A few weeks ago I caught Sheryl Crow on the Rachael Ray show. She has a new cookbook out that she wrote with her personal chef. All healthy recipes and ways to eat for maximum health. This week I am giving some more of the recipes a try. Last week it was the cashew sticky rice. This week I am trying Veggie Caponata Soup, a bulgur wheat salad, a potato salad and a quinoa pasta salad. So far I have tried the quinoa pasta salad. Very very good. I am not a huge fan of the quinoa pasta. Turned out really tough. If you want to try this salad and aren't feeling daring regular pasta would be good too and to be honest with you, no pasta would be really good too still. I love this salad so much. I will post it soon. The Veggie Caponata Soup is what we are having for dinner. I have made it a goal to serve my family at least two meatless meals per week. I myself will be eating more meatless meals for lunch as well. This soup is very tasty and unique. Here it is.

Veggie Caponata Soup
adapted from If It Makes You Healthy by Sheryl Crow and Chuck White

3 T canola oil
1 cup diced celery
1 medium red onion diced
1 T minced garlic
3 T tomato paste
4 c vegetable broth
2 c cremini mushrooms
1 1/2 c diced zucchini
1 1/2 c diced eggplant
2 c tomato juice
2 c diced tomatoes (I didn't read carefully enough so I dumped in to cans of diced tomatoes; after realizing this I only put in half the amount of tomato juice called for to make up for the extra liquid I had added. bone head!)
1/2 c chopped green olives
3 T drained capers
1 T fresh lemon juice
1 1/2 t sugar
salt and pepper
2 c packed arugula
1/2 c chopped basil

In a large pot add your oil and heat a minute or two.
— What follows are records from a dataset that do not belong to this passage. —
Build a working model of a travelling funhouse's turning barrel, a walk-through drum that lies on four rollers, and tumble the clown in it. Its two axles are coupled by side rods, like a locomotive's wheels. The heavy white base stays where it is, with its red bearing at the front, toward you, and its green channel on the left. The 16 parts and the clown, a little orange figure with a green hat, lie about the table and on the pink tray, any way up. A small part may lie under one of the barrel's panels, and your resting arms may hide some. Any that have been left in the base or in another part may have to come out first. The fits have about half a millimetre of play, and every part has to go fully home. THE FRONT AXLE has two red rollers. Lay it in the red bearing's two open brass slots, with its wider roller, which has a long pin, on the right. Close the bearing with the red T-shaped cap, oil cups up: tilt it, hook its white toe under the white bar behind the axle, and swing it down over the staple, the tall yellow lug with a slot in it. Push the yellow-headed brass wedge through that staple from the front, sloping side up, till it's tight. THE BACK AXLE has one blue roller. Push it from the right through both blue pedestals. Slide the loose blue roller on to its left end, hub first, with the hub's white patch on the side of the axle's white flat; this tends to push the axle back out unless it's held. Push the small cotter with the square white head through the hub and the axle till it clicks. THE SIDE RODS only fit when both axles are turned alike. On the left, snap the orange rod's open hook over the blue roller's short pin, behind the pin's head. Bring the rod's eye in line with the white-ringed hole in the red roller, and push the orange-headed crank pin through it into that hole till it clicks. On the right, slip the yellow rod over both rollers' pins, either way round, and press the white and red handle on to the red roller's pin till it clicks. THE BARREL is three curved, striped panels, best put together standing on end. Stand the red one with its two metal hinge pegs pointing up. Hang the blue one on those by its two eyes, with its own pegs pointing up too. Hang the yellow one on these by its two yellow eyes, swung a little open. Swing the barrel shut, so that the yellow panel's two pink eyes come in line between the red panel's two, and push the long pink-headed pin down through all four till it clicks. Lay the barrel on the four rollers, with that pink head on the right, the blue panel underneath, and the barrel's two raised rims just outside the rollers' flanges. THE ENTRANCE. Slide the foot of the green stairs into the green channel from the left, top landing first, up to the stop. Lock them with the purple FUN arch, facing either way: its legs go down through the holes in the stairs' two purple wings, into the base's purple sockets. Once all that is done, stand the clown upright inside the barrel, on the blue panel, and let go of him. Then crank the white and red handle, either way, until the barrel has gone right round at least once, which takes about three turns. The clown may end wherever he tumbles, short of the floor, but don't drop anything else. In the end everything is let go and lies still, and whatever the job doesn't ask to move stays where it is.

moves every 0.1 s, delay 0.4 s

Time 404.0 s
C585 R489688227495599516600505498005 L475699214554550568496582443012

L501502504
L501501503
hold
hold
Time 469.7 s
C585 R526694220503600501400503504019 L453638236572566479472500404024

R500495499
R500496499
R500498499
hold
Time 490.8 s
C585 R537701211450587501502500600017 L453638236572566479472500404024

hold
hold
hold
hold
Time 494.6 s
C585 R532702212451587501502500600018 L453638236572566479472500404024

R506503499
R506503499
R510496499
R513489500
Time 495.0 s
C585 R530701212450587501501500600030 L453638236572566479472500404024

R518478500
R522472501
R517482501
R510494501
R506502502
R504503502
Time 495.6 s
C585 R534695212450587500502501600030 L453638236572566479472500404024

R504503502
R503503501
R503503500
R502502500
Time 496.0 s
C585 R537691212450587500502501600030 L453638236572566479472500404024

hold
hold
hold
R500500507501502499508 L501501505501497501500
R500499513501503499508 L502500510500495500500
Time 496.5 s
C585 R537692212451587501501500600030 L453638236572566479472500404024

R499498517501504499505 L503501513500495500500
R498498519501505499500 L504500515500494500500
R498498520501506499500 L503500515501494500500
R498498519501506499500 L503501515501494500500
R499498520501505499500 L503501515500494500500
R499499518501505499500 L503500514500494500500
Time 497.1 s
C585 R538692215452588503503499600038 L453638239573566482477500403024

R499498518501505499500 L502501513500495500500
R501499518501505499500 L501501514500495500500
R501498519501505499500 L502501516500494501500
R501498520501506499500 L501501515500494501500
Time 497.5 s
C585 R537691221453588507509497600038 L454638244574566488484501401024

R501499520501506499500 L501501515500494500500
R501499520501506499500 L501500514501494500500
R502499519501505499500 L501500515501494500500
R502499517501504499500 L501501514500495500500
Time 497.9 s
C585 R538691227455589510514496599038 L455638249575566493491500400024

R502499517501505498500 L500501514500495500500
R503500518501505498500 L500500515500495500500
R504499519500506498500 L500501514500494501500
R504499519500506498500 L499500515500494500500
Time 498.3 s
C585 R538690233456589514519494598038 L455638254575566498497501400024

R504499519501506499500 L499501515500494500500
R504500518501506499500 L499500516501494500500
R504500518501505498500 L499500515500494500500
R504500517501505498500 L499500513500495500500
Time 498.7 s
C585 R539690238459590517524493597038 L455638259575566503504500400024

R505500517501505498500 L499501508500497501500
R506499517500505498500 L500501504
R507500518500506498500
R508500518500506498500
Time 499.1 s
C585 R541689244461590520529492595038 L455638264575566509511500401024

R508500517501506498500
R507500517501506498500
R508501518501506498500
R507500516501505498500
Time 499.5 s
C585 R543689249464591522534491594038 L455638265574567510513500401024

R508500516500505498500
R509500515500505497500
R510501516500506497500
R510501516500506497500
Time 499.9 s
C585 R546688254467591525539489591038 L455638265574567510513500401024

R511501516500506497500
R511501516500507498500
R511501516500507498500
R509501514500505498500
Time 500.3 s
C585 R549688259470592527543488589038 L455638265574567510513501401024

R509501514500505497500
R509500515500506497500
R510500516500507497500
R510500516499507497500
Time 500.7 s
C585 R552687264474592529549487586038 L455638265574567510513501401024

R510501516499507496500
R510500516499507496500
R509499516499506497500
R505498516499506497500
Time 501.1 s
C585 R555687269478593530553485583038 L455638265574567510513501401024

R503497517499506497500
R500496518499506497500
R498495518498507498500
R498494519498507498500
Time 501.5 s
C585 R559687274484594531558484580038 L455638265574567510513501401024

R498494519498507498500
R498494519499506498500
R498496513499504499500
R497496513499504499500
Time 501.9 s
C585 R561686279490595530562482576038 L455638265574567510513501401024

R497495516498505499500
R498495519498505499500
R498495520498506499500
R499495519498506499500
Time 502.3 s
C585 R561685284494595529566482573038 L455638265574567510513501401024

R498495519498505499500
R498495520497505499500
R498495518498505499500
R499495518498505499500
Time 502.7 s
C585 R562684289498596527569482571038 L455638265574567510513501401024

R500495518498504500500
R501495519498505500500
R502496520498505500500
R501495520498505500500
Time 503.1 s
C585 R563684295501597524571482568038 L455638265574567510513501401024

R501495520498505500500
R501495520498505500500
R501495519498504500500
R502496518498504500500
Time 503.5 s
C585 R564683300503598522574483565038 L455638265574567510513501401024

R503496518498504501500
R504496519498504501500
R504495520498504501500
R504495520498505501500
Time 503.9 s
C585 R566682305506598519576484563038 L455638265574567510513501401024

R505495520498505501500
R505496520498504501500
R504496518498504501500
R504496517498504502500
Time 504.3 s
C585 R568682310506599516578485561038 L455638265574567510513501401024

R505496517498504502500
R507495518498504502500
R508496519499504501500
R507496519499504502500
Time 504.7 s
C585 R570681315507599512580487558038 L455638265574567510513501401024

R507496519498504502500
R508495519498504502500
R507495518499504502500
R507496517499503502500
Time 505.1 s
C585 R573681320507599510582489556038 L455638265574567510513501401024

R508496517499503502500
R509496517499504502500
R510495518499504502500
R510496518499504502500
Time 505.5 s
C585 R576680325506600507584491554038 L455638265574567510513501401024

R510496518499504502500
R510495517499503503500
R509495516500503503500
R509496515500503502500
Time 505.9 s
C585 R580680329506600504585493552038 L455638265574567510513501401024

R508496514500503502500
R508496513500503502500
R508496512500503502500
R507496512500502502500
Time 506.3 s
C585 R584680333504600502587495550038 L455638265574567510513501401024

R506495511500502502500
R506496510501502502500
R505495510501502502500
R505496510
Then add the diced onion, celery, and garlic. Cook until softened. Add the 3 T of tomato paste for a minute adding a bit of stock so you don't burn the paste. Cook 2 minutes until stock has evaporated. Add the eggplant, zucchini and mushrooms and cook 3-4 minutes. Add the remaining broth, tomatoes, tomato juice, olives, capers, lemon juice, and sugar. Season to taste. Cook until veggies are softened, about 20-25 minutes. Serve topped with arugula and basil. Yummm. Enjoy.

I promise to get the others posted soon when I have some more free time to type them out. They are so new I can't find links to paste in here. Enjoy!